This is the sixth task for T276329, Synchronising Wikidata and Wikipedias using pywikibot, aimed at getting you familiar with looping through Wikipedia categories
- You should already have a Wikimedia account and set up pywikibot (if not, do Tasks 1 and 2 first).
- Look at the subcategories of https://en.wikipedia.org/wiki/Category:Wikipedia_categories_tracking_data_not_in_Wikidata and pick one (say which one you have picked below, so that two people don't pick the same category! And note that the 'date of birth' and 'date of death' categories are not eligible for this task.)

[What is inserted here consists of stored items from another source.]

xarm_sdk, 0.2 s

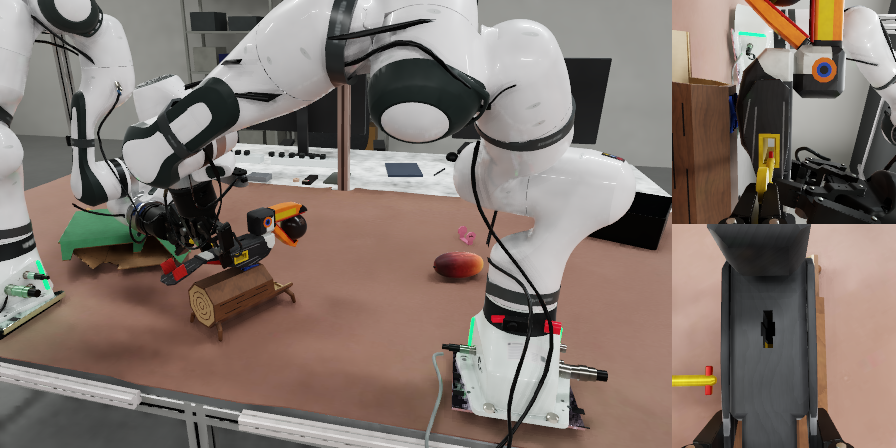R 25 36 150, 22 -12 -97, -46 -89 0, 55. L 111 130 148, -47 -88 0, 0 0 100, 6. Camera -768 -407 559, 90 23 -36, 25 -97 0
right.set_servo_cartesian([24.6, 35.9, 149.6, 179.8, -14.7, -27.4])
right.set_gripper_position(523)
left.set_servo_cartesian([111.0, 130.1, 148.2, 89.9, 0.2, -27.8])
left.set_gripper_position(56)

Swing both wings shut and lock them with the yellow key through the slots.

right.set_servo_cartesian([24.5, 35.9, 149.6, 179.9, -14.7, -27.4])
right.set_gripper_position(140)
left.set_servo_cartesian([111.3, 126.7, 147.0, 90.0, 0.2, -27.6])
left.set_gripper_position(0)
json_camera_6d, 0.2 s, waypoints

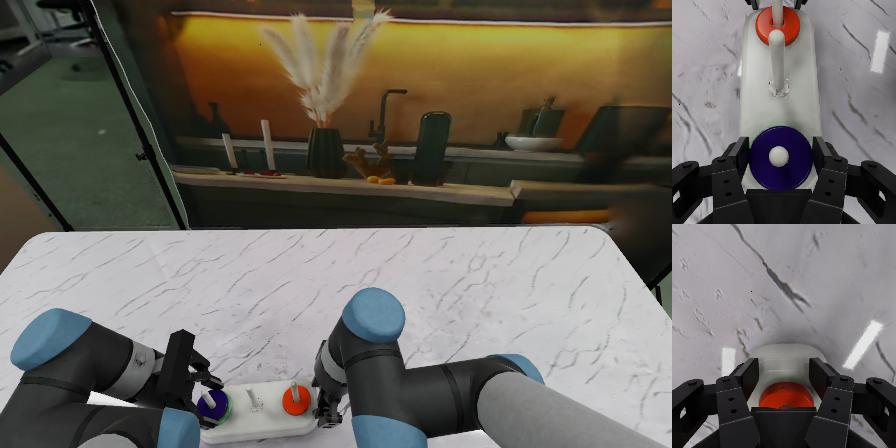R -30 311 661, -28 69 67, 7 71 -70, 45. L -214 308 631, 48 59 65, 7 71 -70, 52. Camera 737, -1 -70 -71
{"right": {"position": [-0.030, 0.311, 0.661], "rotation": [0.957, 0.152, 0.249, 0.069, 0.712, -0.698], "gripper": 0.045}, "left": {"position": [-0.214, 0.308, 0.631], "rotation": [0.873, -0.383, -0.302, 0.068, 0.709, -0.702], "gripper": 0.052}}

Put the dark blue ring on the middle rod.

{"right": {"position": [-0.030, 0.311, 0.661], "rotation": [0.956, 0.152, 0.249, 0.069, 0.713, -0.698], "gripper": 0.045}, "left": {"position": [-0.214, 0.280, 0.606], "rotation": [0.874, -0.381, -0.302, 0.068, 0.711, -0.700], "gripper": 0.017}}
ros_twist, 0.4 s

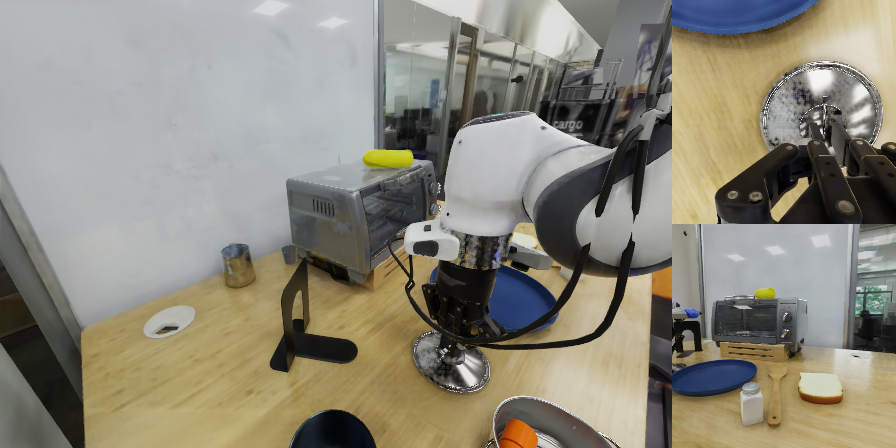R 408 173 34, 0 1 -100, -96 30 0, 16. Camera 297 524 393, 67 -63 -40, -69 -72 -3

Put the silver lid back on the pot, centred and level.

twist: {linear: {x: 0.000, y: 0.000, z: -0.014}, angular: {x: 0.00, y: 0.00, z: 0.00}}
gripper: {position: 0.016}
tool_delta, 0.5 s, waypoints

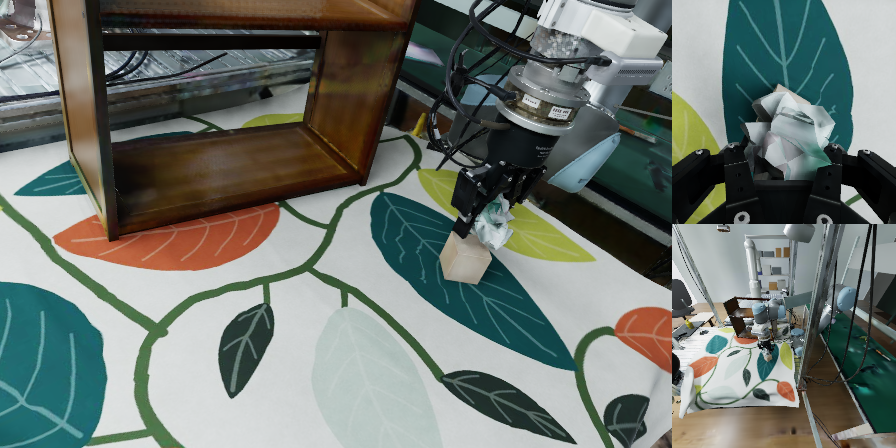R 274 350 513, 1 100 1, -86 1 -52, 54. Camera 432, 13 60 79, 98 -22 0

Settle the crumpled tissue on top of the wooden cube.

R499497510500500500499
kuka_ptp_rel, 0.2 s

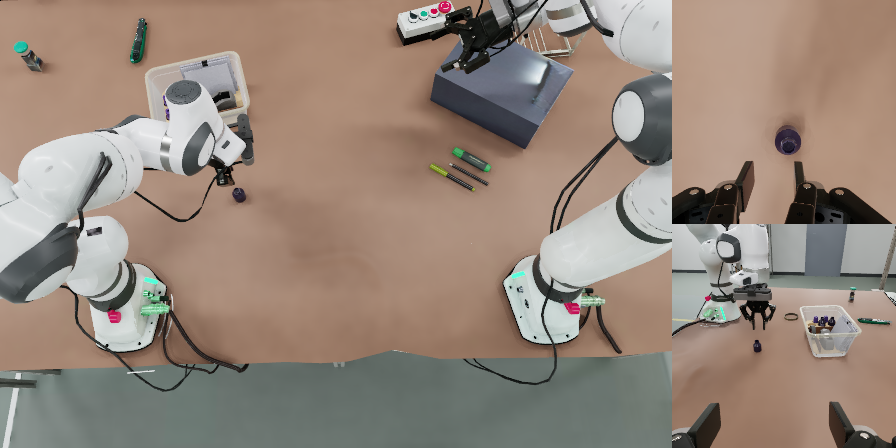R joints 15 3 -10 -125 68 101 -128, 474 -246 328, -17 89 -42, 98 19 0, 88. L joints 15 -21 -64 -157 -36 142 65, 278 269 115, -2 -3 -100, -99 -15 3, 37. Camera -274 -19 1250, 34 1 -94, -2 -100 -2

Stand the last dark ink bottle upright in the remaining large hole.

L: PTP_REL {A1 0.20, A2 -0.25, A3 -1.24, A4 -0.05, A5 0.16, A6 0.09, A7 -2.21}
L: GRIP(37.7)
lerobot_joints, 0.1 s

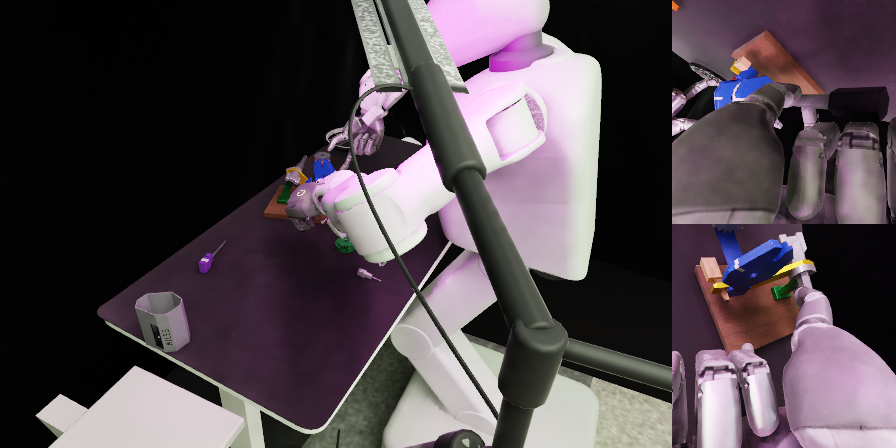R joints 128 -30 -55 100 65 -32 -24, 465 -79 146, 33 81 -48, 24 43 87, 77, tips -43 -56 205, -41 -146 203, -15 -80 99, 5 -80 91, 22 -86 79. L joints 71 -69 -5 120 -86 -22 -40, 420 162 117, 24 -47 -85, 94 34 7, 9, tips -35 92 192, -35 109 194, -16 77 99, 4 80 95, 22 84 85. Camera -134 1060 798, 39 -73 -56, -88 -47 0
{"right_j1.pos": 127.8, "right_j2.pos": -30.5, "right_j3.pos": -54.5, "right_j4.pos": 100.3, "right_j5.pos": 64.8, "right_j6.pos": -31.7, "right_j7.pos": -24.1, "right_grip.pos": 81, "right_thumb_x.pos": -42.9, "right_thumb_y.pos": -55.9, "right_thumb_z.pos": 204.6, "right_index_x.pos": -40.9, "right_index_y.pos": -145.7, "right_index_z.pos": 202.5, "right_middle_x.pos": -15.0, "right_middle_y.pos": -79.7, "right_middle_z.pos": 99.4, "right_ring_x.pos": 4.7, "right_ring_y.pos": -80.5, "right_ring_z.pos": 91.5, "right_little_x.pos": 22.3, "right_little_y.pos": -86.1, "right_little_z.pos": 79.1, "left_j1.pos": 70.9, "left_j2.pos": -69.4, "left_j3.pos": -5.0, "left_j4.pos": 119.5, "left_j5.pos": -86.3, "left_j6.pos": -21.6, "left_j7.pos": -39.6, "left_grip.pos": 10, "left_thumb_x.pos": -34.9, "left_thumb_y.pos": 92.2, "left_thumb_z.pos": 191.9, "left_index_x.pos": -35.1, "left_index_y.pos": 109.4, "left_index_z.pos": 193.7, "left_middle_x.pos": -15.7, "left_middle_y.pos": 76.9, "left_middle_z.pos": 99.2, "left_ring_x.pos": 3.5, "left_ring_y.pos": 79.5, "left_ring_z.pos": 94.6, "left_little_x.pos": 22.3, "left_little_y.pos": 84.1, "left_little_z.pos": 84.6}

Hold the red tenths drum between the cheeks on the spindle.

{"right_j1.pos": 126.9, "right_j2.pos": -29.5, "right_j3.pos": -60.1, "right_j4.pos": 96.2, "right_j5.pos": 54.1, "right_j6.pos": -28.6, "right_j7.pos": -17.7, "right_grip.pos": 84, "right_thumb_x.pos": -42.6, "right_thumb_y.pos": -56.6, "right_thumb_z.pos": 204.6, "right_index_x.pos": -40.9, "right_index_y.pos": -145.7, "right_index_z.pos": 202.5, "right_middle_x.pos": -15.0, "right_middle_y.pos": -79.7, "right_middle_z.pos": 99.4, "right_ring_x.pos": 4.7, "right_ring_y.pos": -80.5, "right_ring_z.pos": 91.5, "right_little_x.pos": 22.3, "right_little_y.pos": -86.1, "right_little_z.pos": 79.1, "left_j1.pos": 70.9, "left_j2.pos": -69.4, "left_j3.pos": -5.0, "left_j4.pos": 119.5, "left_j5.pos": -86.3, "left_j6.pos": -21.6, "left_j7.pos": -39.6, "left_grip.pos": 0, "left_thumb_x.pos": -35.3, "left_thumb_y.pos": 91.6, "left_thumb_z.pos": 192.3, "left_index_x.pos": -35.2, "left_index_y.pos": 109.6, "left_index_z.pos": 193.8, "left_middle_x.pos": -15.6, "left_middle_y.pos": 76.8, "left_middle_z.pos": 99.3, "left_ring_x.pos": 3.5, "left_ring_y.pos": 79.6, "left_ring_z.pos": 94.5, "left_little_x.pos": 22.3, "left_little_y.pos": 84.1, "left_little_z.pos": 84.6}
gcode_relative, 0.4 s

- Write a script that loops through that category, retrieving each article, and finding the relevant ID value that is not on Wikidata
- Save the IDs to wikidata!
- Bonus: check that there is not a Wikidata item that already has the same ID, and if there is, investigate what has happened.
Save your code to a repository, or create a page like https://www.wikidata.org/wiki/User:Mike_Peel/Outreachy_2 (under your username - and change the ending to '6'.) Add the links to the edits at the end of the code as a comment.
Once you are happy, send me a link to your page (by email, on my talk page, or replying to this ticket as you prefer). Make sure to also register it as a contribution on the Outreachy website (https://www.outreachy.org/outreachy-may-2021-internship-round/communities/wikimedia/synchronising-wikidata-and-wikipedias-using-pywiki/contributions/)!
Hints:
- You can probably reuse code for earlier tasks to do this